На Никиту, который прежде нравился ей, она смотрела поджимая губы, говорила с ним, как с приказчиком, которого подозревают в чем-то нечестном, и предупреждала дочь:
— Ты смотри, не очень привечай его, горбатые — хитрые.
Не один раз Наталья хотела пожаловаться матери на мужа за то, что он не верит ей и велел горбуну сторожить ее, но всегда что-то мешало Наталье говорить об этом.
Но всего хуже, когда мать, тоже обеспокоенная тем, что Наталья не может родить мальчика, расспрашивает ее о ночных делах с мужем, расспрашивает бесстыдно, неприкрыто, ее влажные глаза, улыбаясь, щурятся, пониженный голос мурлыкает, любопытство ее тяжело волнует, и Наталья рада слышать вопрос свекра:
— Сватья, — лошадь запрячь?
— Я бы лучше пешочком прошлась.
— Ладно; я тебя провожу.
Муж задумчиво говорит:
— Умный человек теща; ловко она отца держит. При ней он мягче с нами.
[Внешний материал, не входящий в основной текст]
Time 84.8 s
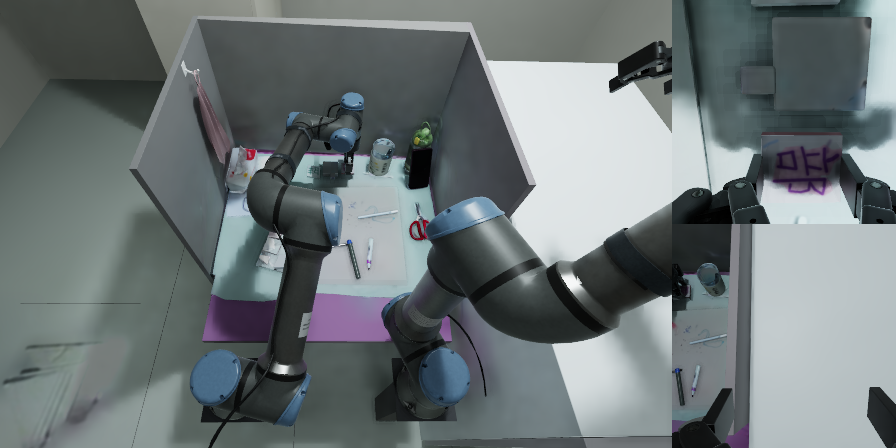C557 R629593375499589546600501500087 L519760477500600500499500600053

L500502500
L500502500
Ей бы дом свой продать да к нам перебраться.
«Не надо этого», — хочет сказать Наталья, но — не смеет и еще больше обижается на мать за то, что та любима и счастлива.
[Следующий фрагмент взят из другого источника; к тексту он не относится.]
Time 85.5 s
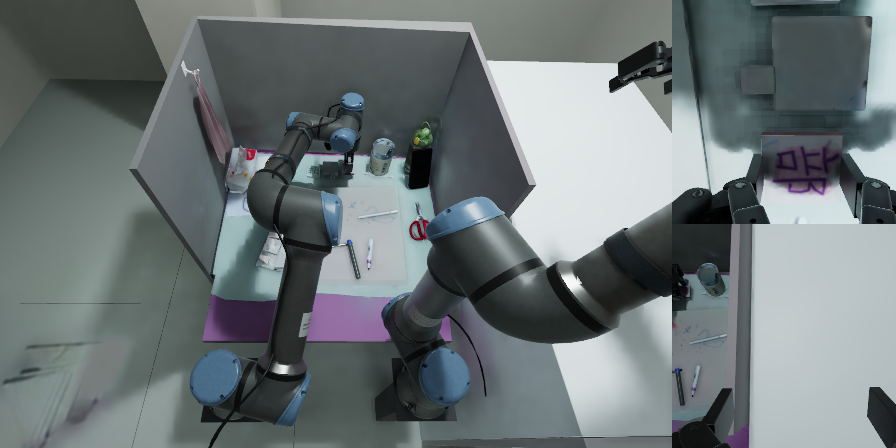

Сидя у окна в сад или в саду с шитьем в руках, она слышит отрывки беседы Тихона с Никитой, они возятся за ягодником у бани, и, сквозь мягкий шумок фабрики, просачиваются спокойные слова дворника:
— Скука — от людей; скучатся они в кучу, и начинается скука.
«Как верно!» — думает Наталья, но приятный голос Никиты увещевает:
— Заговариваешься ты. А — хороводы, игры? Без людей — веселья нет.
«И это верно», — удивляясь, соглашается женщина.
Она видит, что все вокруг ее говорят уверенно, каждый что-то хорошо знает, она именно видит, как простые твердые слова, плотно пригнанные одно к другому, отгораживают каждому человеку кусок какой-то крепкой правды, люди и отличаются словами друг от друга и украшают себя ими, побрякивая, играя словами, как золотыми и серебряными цепочками своих часов. У нее нет таких слов, ей не во что одеть свои думы, и, неуловимые, мутные, как осенний туман, они только тяготят ее, она тупеет от них, все чаще думая с тоской и досадой:
«Глупа я, ничего не знаю, не понимаю…»
— Медведь значит — ведун, ведает, где мед, — бормочет Тихон в кустах малины.
«Так и есть», — думает Наталья и, вздрогнув, вспоминает, как Алексей убил ее любимца: до тринадцати месяцев медведь бегал по двору, ручной и ласковый, как собака, влезал в кухню и, становясь на задние ноги, просил хлеба, тихонько урча, мигая смешными глазами. Он был весь смешной, добрый и понимающий доброту. Его все любили, Никита ухаживал за ним, расчесывая комья густой, свалявшейся шерсти, водил его купать в реку, и медведь так полюбил его, что, когда Никита уходил куда-либо, зверь, подняв морду, тревожно нюхал воздух, фыркая, бегал по двору, ломился в контору, комнату своего пестуна, неоднократно выдавливал стекла в окне, выламывал раму. Наталья любила кормить его пшеничным хлебом с патокой, он сам научился макать куски хлеба в чашку патоки; радостно рыча, покачиваясь на мохнатых ногах, совал хлеб в розовую, зубастую пасть, обсасывал липкую, сладкую лапу, его добродушные глазенки счастливо сияли, и он тыкал башкой в колени Натальи, вызывая ее играть с ним. С этим милым зверем можно было говорить, он уже что-то понимал.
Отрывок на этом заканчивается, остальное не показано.